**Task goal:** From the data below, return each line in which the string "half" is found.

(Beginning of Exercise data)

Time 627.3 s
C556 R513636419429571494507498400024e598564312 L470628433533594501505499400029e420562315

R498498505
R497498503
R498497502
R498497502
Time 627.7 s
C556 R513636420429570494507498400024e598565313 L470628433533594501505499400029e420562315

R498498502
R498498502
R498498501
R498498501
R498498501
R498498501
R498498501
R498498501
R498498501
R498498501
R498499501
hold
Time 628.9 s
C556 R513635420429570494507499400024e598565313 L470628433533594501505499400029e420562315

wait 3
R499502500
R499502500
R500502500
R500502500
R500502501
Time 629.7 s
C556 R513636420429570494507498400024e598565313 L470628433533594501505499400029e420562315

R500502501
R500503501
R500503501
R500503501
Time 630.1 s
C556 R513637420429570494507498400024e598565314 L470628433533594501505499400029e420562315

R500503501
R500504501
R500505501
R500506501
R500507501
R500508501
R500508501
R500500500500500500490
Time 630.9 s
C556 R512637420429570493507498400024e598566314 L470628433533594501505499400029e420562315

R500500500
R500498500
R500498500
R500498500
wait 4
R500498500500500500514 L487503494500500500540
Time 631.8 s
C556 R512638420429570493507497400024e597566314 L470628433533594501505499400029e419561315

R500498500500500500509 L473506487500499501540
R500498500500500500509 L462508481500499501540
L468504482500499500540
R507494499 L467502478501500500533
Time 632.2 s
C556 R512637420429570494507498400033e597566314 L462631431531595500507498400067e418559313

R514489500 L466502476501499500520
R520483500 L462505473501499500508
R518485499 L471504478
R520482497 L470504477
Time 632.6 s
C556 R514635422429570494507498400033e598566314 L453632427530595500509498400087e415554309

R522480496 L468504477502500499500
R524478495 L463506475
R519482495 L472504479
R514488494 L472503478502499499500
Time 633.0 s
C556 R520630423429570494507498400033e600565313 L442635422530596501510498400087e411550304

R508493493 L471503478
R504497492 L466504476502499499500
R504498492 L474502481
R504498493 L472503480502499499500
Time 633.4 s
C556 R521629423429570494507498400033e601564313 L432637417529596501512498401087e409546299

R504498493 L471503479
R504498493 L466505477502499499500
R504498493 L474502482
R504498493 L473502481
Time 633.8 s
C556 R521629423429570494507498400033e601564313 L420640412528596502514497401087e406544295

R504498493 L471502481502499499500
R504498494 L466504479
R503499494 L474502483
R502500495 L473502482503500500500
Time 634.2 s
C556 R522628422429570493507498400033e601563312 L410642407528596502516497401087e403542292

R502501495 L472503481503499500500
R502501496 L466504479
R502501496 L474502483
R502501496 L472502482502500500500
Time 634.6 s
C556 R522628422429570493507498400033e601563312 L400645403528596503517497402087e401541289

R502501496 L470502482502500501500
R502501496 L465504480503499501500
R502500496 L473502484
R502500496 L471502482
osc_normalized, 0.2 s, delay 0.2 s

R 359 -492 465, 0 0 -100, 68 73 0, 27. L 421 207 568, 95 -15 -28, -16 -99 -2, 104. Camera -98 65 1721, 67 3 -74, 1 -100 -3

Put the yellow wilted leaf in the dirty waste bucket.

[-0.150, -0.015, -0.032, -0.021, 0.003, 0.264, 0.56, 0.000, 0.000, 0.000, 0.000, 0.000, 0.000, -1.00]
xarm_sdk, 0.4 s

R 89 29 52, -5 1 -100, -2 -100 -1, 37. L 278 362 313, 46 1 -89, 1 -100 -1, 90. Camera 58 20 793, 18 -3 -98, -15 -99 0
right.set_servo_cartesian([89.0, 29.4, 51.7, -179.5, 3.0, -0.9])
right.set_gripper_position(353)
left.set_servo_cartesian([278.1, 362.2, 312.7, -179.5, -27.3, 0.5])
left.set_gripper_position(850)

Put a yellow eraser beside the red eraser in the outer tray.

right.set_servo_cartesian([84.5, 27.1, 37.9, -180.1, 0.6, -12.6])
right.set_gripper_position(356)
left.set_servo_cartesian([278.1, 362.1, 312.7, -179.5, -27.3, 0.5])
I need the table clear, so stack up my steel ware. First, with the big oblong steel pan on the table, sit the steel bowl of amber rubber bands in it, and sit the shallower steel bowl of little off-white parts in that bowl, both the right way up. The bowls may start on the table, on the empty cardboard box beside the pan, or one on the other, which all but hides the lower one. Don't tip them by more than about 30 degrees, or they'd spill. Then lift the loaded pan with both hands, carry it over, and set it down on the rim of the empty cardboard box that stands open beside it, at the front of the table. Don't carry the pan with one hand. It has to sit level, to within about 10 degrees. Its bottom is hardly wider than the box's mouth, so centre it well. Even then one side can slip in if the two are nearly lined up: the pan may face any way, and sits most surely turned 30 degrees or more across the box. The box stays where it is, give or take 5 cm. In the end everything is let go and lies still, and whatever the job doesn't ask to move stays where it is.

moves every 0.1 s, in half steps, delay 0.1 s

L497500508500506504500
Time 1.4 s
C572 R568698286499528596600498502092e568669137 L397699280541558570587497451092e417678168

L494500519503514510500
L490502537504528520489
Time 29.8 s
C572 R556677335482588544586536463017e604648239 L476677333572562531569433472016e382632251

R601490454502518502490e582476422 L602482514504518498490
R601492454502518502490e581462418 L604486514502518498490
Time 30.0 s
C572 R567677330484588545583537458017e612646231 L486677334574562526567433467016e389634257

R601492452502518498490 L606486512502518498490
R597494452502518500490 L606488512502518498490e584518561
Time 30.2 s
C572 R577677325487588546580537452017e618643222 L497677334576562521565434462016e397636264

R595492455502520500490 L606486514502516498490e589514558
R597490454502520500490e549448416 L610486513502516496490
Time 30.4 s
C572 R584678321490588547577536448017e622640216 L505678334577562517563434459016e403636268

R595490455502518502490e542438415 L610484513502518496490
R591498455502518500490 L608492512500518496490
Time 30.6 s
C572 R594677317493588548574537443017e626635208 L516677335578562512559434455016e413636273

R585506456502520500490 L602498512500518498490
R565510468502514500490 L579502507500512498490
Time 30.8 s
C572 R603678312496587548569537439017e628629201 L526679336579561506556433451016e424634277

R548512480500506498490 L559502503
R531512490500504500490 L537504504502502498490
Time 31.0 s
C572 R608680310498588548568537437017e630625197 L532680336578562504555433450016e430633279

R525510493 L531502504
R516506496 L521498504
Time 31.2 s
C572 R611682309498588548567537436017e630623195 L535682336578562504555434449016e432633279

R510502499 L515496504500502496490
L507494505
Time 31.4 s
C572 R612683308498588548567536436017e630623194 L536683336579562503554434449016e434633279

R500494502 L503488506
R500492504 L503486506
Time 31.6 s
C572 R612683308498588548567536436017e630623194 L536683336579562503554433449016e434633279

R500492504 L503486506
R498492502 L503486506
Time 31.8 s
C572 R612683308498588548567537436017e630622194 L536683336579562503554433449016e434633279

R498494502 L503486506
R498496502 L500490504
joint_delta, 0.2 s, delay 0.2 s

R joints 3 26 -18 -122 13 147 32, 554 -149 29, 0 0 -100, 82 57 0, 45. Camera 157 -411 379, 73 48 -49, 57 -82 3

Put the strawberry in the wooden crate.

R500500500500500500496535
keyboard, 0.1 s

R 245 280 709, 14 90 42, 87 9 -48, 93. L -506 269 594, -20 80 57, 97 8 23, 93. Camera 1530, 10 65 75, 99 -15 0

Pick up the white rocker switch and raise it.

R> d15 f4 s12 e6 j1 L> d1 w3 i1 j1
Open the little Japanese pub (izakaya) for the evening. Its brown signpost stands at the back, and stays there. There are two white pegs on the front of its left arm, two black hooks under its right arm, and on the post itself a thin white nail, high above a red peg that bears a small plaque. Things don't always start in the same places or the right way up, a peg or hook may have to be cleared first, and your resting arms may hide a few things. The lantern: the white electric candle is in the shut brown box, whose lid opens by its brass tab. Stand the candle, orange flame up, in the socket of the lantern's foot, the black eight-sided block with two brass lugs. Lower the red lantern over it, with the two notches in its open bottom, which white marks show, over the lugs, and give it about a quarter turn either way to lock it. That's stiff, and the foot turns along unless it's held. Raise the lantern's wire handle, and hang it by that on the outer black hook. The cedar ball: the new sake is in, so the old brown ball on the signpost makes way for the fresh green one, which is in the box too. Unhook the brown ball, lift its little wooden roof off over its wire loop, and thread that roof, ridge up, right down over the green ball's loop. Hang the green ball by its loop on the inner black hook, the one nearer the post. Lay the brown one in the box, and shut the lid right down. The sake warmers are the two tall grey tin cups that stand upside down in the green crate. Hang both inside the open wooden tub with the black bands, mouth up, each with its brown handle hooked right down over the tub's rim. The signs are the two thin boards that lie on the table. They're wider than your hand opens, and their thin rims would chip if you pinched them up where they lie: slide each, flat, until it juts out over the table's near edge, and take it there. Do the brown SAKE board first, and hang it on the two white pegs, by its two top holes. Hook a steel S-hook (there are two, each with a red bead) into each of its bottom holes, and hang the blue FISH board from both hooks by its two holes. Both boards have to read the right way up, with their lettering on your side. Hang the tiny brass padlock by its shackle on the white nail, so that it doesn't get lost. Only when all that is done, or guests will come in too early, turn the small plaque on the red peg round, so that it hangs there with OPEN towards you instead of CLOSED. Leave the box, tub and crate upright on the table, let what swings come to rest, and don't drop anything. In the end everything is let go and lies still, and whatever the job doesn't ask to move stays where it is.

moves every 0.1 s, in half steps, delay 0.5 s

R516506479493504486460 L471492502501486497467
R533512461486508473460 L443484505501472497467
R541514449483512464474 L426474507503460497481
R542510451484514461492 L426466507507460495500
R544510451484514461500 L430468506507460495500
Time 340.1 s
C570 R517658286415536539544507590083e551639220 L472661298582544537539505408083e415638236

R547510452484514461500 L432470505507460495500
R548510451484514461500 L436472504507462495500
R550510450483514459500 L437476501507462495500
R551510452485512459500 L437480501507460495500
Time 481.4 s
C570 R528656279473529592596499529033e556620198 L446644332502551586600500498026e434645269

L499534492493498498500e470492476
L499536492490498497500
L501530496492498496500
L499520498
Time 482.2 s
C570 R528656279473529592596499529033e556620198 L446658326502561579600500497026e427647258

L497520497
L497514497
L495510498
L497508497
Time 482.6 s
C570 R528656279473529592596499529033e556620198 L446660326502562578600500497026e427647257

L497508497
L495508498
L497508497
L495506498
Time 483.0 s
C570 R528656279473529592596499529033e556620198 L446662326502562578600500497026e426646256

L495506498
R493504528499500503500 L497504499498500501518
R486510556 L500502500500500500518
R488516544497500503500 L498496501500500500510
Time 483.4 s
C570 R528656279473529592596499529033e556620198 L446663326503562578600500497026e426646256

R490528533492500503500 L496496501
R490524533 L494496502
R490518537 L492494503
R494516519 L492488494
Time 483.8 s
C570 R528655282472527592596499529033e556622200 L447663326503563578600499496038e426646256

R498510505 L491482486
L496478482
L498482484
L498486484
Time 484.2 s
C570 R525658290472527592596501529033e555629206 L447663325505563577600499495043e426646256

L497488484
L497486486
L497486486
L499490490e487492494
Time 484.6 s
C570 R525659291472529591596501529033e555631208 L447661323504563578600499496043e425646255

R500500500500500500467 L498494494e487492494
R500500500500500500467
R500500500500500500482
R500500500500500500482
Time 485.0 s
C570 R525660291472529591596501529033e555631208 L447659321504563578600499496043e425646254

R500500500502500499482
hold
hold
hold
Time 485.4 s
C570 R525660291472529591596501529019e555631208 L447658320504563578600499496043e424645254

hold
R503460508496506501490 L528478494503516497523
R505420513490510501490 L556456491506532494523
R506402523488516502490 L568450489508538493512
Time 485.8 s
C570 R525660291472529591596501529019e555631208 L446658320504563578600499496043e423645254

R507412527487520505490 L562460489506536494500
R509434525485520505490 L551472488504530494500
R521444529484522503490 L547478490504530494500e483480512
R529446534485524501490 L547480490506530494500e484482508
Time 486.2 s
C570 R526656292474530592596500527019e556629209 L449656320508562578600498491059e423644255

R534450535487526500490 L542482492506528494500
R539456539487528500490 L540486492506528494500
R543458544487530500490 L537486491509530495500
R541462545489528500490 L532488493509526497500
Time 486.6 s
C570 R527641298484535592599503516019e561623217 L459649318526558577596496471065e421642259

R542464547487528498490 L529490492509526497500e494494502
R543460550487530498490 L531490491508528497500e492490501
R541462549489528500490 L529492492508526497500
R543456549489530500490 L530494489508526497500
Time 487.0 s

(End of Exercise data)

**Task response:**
moves every 0.1 s, in half steps, delay 0.1 s
moves every 0.1 s, in half steps, delay 0.5 s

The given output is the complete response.